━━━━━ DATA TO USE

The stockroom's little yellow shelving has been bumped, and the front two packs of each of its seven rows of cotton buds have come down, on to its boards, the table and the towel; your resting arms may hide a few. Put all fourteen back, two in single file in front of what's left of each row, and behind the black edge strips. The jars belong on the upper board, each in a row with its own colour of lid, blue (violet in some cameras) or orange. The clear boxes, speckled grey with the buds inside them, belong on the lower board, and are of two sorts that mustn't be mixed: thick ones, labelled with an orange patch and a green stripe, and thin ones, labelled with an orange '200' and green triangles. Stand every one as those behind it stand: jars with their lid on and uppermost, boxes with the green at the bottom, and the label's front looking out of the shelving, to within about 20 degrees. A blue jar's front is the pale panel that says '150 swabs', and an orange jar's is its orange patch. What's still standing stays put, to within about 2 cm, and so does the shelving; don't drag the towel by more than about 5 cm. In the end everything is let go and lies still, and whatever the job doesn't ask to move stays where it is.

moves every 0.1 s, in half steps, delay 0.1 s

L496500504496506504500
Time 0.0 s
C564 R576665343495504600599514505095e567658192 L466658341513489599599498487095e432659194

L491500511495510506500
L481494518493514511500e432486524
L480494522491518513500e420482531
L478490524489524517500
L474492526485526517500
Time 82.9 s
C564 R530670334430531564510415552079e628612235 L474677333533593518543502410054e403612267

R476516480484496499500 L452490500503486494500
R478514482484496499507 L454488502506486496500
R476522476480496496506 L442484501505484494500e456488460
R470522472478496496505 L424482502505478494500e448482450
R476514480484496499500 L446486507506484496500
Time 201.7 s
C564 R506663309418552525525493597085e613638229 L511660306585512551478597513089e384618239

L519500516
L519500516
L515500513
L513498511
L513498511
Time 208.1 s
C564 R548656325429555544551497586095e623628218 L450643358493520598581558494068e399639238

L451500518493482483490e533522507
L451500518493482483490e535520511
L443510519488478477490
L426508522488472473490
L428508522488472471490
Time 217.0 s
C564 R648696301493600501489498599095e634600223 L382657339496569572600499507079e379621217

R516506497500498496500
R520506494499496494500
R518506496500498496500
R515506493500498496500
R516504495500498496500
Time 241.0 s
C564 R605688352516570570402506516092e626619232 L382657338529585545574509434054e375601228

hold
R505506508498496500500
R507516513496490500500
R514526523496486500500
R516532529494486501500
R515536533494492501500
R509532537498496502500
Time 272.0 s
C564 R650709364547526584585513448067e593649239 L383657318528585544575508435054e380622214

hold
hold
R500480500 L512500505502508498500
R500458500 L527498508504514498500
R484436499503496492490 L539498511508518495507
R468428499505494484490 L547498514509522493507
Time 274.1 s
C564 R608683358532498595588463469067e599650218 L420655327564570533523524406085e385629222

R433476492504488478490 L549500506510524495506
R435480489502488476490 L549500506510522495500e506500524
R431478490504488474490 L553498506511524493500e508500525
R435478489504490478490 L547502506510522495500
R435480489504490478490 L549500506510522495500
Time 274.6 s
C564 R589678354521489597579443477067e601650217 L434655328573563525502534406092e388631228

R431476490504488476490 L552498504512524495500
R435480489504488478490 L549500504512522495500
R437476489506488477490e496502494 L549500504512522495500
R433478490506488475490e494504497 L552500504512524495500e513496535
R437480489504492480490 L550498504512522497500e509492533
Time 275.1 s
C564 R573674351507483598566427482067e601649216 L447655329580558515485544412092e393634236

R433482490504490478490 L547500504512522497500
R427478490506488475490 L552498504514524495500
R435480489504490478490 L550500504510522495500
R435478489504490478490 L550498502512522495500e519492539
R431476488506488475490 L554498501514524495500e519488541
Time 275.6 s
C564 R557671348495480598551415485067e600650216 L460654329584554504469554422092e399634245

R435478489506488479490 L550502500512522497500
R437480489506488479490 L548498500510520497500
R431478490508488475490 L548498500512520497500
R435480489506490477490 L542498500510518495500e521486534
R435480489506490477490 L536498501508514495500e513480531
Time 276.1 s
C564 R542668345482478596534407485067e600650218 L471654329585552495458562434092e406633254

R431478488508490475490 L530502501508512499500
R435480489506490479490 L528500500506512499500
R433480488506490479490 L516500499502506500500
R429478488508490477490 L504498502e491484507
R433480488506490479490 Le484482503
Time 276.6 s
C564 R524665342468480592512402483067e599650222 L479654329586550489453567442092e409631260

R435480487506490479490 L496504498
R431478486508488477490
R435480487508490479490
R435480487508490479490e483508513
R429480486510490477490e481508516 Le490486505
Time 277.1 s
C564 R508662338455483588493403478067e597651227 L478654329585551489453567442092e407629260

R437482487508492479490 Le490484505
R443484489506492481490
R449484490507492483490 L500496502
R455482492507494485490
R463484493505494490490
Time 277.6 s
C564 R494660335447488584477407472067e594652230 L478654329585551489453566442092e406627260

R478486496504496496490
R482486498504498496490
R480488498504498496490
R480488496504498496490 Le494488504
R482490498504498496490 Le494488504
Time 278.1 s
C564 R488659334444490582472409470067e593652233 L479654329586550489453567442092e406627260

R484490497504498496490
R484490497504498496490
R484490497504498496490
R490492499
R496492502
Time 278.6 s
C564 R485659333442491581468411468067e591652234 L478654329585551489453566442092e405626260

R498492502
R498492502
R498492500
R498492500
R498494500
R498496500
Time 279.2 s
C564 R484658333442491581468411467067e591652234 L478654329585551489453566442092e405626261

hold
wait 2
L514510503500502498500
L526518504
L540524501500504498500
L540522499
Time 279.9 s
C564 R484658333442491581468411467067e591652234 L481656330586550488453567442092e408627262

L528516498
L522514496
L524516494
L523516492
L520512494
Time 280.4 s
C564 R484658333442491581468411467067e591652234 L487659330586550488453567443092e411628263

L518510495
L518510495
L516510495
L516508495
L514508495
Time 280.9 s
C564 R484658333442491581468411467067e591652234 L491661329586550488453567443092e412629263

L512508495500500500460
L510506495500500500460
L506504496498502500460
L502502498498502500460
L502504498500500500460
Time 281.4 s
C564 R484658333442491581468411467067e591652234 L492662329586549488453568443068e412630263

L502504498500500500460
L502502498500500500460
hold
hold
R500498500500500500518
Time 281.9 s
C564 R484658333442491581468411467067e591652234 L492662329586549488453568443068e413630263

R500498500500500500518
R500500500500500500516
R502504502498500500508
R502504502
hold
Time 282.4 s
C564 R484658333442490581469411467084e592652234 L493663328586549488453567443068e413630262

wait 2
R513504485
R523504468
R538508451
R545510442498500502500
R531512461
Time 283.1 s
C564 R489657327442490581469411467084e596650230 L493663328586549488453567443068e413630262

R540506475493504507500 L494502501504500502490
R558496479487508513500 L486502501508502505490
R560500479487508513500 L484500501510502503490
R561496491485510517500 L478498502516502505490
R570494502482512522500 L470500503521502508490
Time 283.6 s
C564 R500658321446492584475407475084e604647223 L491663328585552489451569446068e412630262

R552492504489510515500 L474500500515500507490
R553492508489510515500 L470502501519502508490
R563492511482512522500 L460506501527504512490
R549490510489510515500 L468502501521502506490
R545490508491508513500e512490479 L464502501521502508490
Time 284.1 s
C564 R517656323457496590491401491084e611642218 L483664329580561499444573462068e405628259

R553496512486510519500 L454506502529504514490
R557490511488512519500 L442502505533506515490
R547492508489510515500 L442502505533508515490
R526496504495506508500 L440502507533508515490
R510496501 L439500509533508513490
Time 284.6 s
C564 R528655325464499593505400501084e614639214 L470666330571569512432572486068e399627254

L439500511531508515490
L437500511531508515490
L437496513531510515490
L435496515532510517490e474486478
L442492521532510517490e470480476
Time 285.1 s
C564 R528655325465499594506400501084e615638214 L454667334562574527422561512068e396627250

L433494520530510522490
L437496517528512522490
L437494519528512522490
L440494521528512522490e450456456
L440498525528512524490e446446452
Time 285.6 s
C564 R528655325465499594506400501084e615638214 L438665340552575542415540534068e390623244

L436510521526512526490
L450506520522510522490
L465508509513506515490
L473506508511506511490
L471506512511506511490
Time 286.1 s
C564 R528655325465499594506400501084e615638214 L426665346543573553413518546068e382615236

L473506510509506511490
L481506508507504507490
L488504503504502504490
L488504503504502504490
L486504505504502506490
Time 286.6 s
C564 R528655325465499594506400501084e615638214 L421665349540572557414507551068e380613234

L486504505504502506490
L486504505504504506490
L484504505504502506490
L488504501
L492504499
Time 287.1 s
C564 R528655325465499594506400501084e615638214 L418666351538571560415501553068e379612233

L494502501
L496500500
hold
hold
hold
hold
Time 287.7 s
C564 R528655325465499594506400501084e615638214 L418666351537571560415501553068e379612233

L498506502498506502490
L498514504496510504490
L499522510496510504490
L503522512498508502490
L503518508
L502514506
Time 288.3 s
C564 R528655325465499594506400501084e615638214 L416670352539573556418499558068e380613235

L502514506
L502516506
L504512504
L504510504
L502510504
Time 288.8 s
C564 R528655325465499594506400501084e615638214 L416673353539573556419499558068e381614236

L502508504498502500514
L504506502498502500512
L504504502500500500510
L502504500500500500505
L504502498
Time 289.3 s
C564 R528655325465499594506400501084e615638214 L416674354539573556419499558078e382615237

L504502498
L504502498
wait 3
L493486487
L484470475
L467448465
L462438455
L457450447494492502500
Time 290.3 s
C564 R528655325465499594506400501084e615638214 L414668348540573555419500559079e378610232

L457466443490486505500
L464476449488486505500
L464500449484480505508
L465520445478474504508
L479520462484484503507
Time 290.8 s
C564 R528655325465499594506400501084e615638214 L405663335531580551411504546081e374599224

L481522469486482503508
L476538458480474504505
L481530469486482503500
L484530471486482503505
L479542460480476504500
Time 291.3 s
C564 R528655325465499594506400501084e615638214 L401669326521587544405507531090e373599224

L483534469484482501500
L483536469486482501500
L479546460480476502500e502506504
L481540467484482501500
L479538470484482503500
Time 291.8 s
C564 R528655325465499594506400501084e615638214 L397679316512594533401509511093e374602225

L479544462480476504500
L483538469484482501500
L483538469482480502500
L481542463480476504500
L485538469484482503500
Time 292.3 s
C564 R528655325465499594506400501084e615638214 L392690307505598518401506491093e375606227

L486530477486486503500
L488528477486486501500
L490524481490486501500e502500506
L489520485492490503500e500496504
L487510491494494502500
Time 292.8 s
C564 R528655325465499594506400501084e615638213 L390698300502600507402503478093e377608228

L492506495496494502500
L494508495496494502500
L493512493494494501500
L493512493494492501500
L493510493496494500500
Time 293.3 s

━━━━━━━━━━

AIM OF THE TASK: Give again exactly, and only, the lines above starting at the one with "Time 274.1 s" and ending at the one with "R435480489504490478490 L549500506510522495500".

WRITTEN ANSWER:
Time 274.1 s
C564 R608683358532498595588463469067e599650218 L420655327564570533523524406085e385629222

R433476492504488478490 L549500506510524495506
R435480489502488476490 L549500506510522495500e506500524
R431478490504488474490 L553498506511524493500e508500525
R435478489504490478490 L547502506510522495500
R435480489504490478490 L549500506510522495500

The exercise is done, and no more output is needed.